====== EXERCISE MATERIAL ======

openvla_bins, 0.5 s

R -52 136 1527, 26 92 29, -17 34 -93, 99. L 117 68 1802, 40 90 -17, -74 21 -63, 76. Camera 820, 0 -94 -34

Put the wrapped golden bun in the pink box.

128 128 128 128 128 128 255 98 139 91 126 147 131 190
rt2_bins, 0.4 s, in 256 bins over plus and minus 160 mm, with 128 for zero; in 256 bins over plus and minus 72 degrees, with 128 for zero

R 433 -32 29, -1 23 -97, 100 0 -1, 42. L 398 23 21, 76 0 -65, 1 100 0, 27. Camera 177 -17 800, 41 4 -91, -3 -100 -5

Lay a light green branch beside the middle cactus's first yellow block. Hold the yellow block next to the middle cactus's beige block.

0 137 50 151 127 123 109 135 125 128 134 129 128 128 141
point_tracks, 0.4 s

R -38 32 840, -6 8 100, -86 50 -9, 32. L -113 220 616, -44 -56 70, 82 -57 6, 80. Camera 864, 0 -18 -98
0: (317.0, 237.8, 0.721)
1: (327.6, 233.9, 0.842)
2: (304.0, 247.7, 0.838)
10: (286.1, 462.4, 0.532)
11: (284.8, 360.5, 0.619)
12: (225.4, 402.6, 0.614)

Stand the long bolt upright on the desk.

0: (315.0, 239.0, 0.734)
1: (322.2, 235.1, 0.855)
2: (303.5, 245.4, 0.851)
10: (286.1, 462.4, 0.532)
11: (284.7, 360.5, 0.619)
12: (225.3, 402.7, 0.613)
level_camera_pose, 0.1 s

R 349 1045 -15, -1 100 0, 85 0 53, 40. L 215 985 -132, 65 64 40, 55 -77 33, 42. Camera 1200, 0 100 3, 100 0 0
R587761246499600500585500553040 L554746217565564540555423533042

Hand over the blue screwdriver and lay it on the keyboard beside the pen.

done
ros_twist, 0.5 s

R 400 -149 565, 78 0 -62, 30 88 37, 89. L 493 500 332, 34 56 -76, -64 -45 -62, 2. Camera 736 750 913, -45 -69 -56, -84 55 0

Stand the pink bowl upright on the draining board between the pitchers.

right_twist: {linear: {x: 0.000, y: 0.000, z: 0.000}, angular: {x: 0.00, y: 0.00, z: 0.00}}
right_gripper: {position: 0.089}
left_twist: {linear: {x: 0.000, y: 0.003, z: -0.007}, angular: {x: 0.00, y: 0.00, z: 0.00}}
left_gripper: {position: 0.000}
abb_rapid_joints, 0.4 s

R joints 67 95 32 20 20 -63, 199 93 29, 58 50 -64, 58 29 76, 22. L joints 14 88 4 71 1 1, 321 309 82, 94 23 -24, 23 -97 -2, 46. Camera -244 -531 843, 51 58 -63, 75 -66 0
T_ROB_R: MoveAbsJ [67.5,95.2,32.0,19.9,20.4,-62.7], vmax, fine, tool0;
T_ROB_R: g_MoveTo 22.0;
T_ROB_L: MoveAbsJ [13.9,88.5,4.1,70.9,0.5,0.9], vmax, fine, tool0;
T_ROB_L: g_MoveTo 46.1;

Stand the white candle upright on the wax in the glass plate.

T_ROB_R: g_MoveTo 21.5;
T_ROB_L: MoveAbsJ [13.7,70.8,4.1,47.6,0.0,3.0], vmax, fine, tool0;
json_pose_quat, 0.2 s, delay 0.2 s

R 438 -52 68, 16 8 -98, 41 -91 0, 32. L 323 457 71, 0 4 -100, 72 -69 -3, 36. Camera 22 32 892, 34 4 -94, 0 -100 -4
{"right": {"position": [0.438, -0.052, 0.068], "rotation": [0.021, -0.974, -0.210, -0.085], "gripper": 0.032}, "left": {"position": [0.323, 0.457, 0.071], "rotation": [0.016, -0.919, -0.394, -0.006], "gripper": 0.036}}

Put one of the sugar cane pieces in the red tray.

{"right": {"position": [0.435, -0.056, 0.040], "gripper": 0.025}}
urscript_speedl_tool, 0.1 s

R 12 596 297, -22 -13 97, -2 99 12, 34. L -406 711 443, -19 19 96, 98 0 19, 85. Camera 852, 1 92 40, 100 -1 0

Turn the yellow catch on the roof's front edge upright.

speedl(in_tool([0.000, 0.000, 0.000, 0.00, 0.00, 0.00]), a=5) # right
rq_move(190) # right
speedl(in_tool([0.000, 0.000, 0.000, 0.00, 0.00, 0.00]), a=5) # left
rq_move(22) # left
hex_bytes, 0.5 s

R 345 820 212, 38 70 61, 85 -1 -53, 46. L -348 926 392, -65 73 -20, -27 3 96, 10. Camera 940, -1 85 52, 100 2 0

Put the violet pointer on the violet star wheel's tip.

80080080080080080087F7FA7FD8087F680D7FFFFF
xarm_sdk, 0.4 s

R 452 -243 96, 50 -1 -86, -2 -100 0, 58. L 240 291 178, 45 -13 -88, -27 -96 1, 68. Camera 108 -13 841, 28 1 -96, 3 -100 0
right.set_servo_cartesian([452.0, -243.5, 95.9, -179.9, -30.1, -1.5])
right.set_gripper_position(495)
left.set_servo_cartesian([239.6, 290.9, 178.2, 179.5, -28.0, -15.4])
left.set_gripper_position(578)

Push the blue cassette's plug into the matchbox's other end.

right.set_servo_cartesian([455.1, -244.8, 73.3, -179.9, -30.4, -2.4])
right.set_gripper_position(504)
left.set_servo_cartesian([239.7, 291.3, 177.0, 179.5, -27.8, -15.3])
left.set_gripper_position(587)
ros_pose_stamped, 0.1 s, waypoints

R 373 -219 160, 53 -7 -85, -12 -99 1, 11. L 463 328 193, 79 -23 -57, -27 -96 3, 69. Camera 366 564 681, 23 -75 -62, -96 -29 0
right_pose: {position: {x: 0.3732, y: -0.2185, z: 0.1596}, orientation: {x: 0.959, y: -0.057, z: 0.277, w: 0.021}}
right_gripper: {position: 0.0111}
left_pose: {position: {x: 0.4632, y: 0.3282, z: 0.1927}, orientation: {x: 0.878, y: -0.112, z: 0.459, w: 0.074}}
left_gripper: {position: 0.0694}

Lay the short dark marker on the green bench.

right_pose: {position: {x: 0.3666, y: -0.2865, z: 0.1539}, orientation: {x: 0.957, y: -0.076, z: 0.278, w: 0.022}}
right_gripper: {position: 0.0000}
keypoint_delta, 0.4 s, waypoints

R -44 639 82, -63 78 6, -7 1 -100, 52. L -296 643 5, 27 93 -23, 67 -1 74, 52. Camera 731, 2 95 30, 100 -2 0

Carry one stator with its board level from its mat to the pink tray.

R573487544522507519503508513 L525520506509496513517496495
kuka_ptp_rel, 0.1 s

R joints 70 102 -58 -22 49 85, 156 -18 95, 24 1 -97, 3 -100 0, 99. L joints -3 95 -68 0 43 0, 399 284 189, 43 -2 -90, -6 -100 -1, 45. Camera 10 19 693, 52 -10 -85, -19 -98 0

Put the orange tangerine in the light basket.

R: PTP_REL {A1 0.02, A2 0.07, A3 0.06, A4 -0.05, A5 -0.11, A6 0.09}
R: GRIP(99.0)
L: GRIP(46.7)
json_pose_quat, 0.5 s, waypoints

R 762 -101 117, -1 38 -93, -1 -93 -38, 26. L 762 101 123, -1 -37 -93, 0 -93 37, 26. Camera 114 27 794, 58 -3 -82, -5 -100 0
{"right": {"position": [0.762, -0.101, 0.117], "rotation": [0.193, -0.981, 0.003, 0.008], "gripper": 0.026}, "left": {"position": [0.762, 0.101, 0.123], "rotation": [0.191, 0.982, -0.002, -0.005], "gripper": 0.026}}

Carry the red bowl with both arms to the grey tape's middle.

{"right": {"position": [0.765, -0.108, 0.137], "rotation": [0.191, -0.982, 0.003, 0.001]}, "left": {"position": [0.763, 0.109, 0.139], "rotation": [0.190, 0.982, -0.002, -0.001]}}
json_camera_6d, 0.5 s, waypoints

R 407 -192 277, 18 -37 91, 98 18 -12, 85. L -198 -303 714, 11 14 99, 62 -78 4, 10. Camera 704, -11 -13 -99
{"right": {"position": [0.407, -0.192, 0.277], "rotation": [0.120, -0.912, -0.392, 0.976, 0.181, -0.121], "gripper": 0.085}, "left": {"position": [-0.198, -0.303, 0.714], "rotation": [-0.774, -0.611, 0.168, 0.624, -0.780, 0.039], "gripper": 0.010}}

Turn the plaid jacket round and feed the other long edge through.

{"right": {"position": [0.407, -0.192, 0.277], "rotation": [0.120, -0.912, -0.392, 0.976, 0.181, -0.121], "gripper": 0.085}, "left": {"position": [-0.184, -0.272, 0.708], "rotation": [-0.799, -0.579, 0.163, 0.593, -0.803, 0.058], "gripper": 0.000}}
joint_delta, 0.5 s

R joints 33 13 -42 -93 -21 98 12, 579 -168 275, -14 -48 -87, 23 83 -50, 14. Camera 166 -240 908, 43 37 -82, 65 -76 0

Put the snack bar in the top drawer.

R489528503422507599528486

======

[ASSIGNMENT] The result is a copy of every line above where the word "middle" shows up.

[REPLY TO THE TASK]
Lay a light green branch beside the middle cactus's first yellow block. Hold the yellow block next to the middle cactus's beige block.
Carry the red bowl with both arms to the grey tape's middle.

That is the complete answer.